Latest ECCouncil 312-50v8 Real Exam Download 381-390



A security analyst in an insurance company is assigned to test a new web application that will be used by clients to help them choose and apply for an insurance plan. The analyst discovers that the application is developed in ASP scripting language and it uses MSSQL as a database backend. The analyst locates the application’s search form and introduces the following code in the search input fielD.

IMG SRC=vbscript:msgbox("Vulnerable");> originalAttribute="SRC" originalPath="vbscript:msgbox("Vulnerable");>"
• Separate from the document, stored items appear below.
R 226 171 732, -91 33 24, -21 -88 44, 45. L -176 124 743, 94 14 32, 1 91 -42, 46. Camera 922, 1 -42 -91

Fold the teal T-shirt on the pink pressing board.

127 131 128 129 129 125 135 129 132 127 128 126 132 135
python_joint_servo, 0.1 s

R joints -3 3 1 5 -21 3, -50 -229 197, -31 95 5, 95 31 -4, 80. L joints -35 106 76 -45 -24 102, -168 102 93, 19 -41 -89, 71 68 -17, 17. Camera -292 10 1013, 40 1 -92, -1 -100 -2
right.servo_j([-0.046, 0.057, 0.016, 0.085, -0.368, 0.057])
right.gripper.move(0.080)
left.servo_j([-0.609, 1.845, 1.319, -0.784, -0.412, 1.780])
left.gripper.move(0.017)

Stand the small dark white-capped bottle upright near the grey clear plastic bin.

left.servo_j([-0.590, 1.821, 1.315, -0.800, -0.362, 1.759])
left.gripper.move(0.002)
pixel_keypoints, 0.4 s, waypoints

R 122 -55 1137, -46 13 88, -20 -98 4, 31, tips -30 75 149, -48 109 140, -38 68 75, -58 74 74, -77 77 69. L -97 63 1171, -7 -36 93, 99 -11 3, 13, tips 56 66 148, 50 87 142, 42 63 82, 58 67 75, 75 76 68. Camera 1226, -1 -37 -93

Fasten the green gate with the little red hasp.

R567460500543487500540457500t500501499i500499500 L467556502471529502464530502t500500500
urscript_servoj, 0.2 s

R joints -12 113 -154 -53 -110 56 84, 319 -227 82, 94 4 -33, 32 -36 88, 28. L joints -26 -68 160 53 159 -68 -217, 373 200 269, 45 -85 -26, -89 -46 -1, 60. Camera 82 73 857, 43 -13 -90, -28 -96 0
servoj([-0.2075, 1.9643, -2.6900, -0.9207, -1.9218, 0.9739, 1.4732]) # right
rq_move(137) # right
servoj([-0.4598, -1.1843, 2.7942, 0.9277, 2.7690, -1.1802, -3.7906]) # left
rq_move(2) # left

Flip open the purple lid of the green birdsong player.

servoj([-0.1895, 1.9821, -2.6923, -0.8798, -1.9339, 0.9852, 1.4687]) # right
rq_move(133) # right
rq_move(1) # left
When the analyst submits the form, the browser returns a pop-up window that says "Vulnerable".

Which web applications vulnerability did the analyst discover?
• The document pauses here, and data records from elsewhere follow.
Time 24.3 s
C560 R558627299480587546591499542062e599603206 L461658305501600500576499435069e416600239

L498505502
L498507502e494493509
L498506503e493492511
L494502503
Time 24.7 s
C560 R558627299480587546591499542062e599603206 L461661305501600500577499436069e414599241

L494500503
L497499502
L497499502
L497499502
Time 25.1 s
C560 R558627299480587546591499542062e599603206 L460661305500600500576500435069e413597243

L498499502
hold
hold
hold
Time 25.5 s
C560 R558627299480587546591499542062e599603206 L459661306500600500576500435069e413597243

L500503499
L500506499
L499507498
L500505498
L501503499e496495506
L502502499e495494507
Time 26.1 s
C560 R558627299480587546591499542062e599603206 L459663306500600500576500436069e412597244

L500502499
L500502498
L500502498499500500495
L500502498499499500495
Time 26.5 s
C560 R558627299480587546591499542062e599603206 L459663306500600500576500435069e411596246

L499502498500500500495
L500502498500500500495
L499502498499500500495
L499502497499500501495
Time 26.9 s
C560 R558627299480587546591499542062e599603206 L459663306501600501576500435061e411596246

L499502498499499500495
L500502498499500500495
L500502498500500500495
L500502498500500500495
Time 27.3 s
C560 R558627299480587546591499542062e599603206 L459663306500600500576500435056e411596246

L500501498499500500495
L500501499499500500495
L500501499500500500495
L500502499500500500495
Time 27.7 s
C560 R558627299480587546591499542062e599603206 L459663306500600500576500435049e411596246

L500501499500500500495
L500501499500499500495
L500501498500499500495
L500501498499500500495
A. Cross-site request forgery

B. Command injection

C. Cross-site scripting

D. SQL injection


Answer: C 




While testing the company’s web applications, a tester attempts to insert the following test script into the search area on the company’s web sitE.

<script>alert(" Testing Testing Testing ")</script>

Afterwards, when the tester presses the search button, a pop-up box appears on the screen with the text: "Testing Testing Testing". Which vulnerability.has been.detected in the web application?


A. Buffer overflow

B. Cross-site request forgery

C. Distributed denial of service

D. Cross-site scripting


Answer: D 




A hacker was able to sniff packets on a company’s wireless network. The following information was discovereD.

The Key.10110010 01001011

The Cyphertext 01100101 01011010

Using the Exlcusive OR, what was the original message?


A. 00101000 11101110

B. 11010111 00010001

C. 00001101 10100100

D. 11110010 01011011


Answer: B 




International Organization for Standardization (ISO) standard 27002 provides guidance for compliance by outlining


A. guidelines and practices for security controls.
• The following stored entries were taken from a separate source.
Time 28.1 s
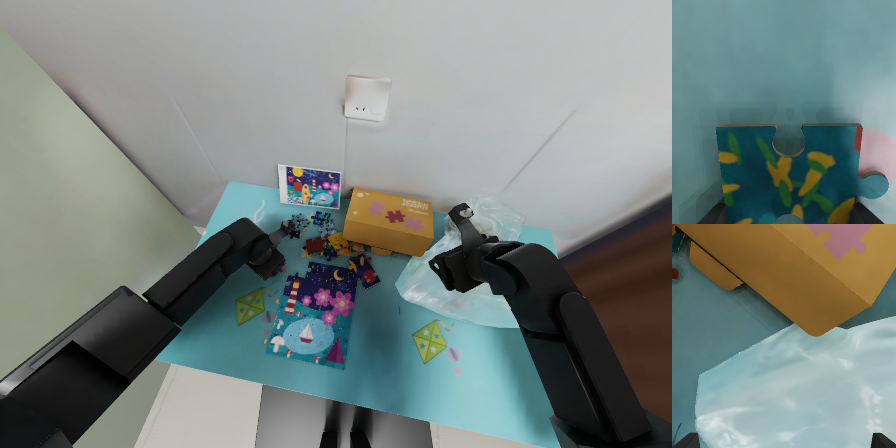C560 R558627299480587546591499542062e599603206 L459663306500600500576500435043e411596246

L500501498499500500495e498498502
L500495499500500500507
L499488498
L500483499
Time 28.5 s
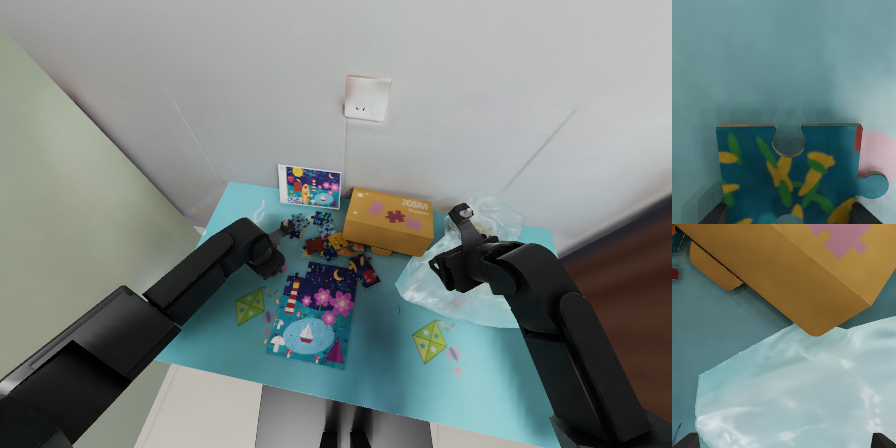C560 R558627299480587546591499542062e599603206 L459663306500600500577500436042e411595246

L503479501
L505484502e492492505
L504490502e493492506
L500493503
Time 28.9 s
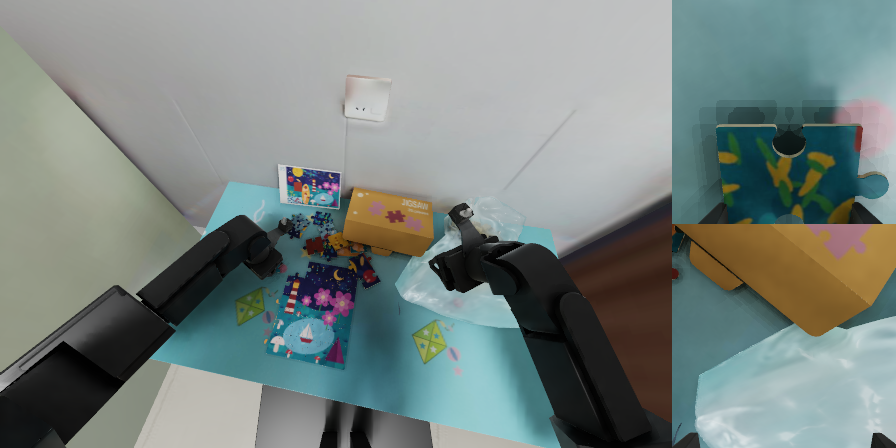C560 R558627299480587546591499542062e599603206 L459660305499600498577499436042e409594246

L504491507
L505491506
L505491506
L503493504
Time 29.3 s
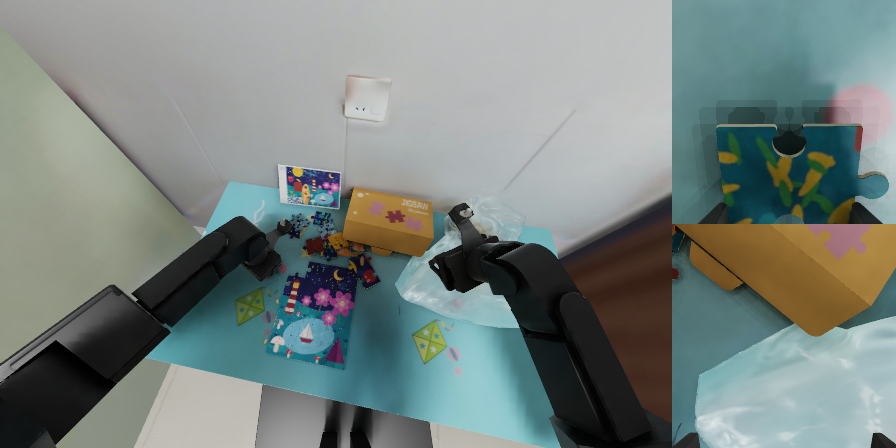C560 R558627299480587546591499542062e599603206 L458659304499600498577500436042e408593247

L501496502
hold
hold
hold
B. financial soundness and business viability metrics.

C. standard best practice for configuration management.

D. contract agreement writing standards.


Answer: A 




Which solution can be.used to emulate computer services, such as mail and ftp, and to capture information related to logins or actions?


A. Firewall

B. Honeypot

C. Core server

D. Layer 4 switch


Answer: B 



QUESTION 386 administrator.received an administrative alert at 3:00 a.m. from the intrusion detection system. The alert was generated because a large number of packets were coming into the network.over ports 20 and 21. During analysis, there were no signs of attack on the FTP servers. How should the administrator classify this situation?


A. True negatives

B. False negatives

C. True positives

D. False positives


Answer: D 




The following is part of a log file taken from the machine on the network with the IP address of

Time:Mar 13 17:30:15 Port:20 Source: Destination: Protocol:TCP Time:Mar 13 17:30:17 Port:21 Source: Destination: Protocol:TCP Time:Mar 13 17:30:19 Port:22 Source: Destination: Protocol:TCP Time:Mar 13 17:30:21 Port:23 Source: Destination: Protocol:TCP Time:Mar 13 17:30:22 Port:25 Source: Destination: Protocol:TCP Time:Mar 13 17:30:23 Port:80 Source: Destination: Protocol:TCP Time:Mar 13 17:30:30 Port:443 Source: Destination: Protocol:TCP

What type of activity has been logged?


A. Port scan targeting

B. Teardrop attack targeting

C. Denial of service attack targeting

D. Port scan targeting


Answer: D 




Which type of intrusion detection system can monitor and alert on attacks, but cannot stop them?


A. Detective

B. Passive

C. Intuitive

D. Reactive


Answer: B 




Which of the following settings enables Nessus to detect when it is sending too many packets and the network pipe is approaching capacity?


A. Netstat WMI Scan

B. Silent Dependencies

C. Consider unscanned ports as closed

D. Reduce parallel connections on congestion


Answer: D 




Diffie-Hellman (DH) groups determine the strength of the key used in the key exchange process..Which of the following is.the correct bit size of the Diffie-Hellman (DH) group 5?


A. 768 bit key

B. 1025 bit key

C. 1536 bit key

D. 2048 bit key


Answer: C 


Download Latest ECCouncil 312-50v8 Real Free Tests , help you to pass exam 100%.

Leave a Reply

This site uses Akismet to reduce spam. Learn how your comment data is processed.